Matrimonios jóvenes

 

Una de las manifestaciones más notorias de la decadencia humana y cristiana de nuestra sociedad es la edad en que ahora se casan la gran mayoría de los que se llegan a casar. Hace no tantos años la inmensa mayoría de los quienes contraían matrimonio eran jóvenes, de 25, 26 o 27 años. A veces antes incluso. Ahora nos encontramos con que la mayoría se casan con más de 30 años. Y estamos hablando de los que se casan, o sea hombres y mujeres que aún tienen una idea cristiana de la unión conyugal.

Hay muchos que  ni siquiera se casan. Viven juntos, pero sin ningún compromiso. Obviamente esto lleva consigo que no tienen hijos. Y si los tienen, pobres niños, nadie sabe qué será de ellos. Este es uno de los motivos más importantes del acusado descenso de la natalidad en nuestro país.

Y entre los que se casan, quienes tienen una idea natural y cristiana de lo que debe ser la unión entre hombre y mujer, indisoluble y como sacramento cristiano, en una gran mayoría terminan casándose tarde. ¿Motivos? Con gran frecuencia económicos. Mantener una familia, comprar o alquilar una casa, vivir con cierta soltura, lleva consigo mucho gasto y, por lo tanto, es necesario que marido y mujer tengan un trabajo bien remunerado. Y esto no es fácil a la primera de cambio.

Así las cosas, cuando esos jóvenes que llevan ya un tiempo considerable de noviazgo deciden que pueden casarse resulta que no hay tiempo ya para tener hijos. Dejando a parte ya el hecho de que muchos han tomado la decisión de conformarse con la parejita. Bueno, teniendo tres se accede a los beneficios de la “familia numerosa”, así que puede merecer la pena el esfuerzo.

Si además nos encontramos con muchos que ni han pensado en casarse y, por lo tanto, mucho menos en tener hijos, a lo que nos enfrentamos es a una sociedad envejecida, con pocos niños, con muchos ancianos, lo cual, a largo plazo, y no tan largo, supone un problema grande para el Estado. Es una multitud de jubilados quienes están viviendo de los fondos públicos.

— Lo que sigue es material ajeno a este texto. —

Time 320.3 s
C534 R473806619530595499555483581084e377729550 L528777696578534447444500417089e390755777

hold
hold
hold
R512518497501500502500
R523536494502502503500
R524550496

Por eso, y por otros muchos motivos, nos produce tanta alegría encontrarnos familias jóvenes. Existen. No pocas aunque no suficientes. Pero te las encuentras y conoces a los hijos, que no son dos sino cuatro, cinco o seis. Y se palpa, a simple vista, que es otro ambiente. Los niños cuando crecen rodeados de hermanos son mucho más generosos. Eso se aprende en esos ambientes. Es muy difícil que los hijos no crezcan egoístas en familias de dos niños. No es imposible, pero lo padres deben estar especialmente atentos en su educación.

No es fácil encontrar familias numerosas, pero existen y son focos de admiración, de alegría en las familias, de ambiente amable en los colegios, de generosidad. La generosidad entre los niños solo es posible en la convivencia habitual. Los mayores, en cuante crecen un poco, son capaces de ocuparse de los pequeños, de ayudarles. Eso supone una madurez anticipada que es de gran valor para la sociedad y para la Iglesia.

Solo verlos por las calles o en los parques; al salir del colegio o en el deporte, se nota esa diferencia, esa madurez de quien convive con otros hermanos.